C’è stato un momento della mia vita in cui per me il giornalismo era Vittorio Zucconi. Lavoravo già a Repubblica, cronista delle ultime file, e la mattina correvo a sfogliare il giornale in cerca del suo articolo. Era sempre in prima pagina e aveva degli attacchi sfavillanti, di qualunque cosa scrivesse sembrava che ti stesse portando nel paese delle meraviglie.
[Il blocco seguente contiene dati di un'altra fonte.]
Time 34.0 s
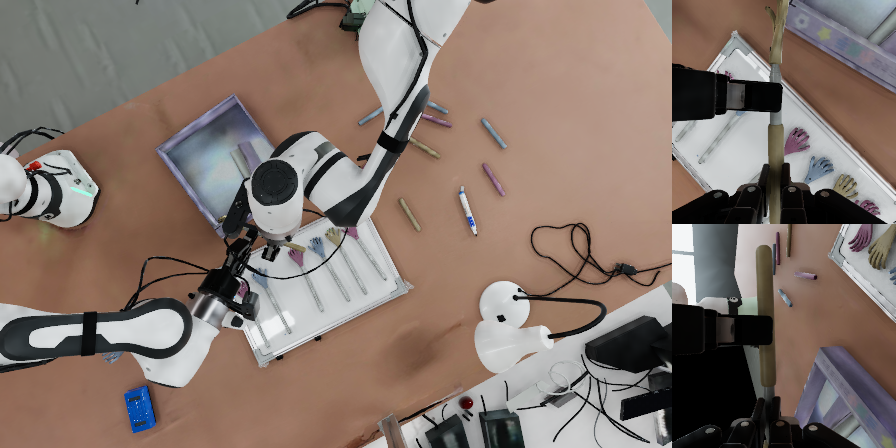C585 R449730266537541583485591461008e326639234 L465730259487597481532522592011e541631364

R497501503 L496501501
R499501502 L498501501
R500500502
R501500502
Con il tempo mi resi conto che certi dettagli, certe frasi che lui attribuiva a questo o quello, erano troppo belle per essere vere, e se anche fossero state vere lui non poteva davvero saperlo. Non era lì mentre il presidente degli Stati Uniti incontrava quello dell’Unione Sovietica. Questo per dire che i suoi bellissimi articoli non erano sempre esatti, spesso cedevano il passo al romanzo, ma coglievano la sostanza delle cose come pochi altri erano capaci di fare.
Lo conobbi finalmente nel 1999, io avevo 34 anni e stavo girando il mondo per studiare questa nuova tecnologia chiamata Internet. Tra la Silicon Valley e Tokyo mi fermai a Auckland in Nuova Zelanda. Non per caso. C’era la Coppa America di Luna Rossa, una impresa epica e naturalmente lui era lì. Di quei tre giorni trascorsi assieme ricordo la sua travolgente umanità, la sua allegria contagiosa, la sua febbrile curiosità. In un giorno senza regate affittammo una macchina per andare a scoprire la spiaggia dove avevano girato un film magnifico, Lezioni di Piano.
Credo che fu allora che gli dissi che avevo letto anche tutti i suoi libri, e in particolare ne avevo amato uno sul giornalismo. E gli citai la frase che lui attribuiva a un anziano giornalista americano, chissà se l’aveva davvero mai pronunciata. Era questa, più o meno: Alla fine dissero che aveva dato la sua vita per il giornalismo, non capendo che era il giornalismo che gli aveva dato la vita. Ciao Vittorio, grazie, è stato bello ascoltarti.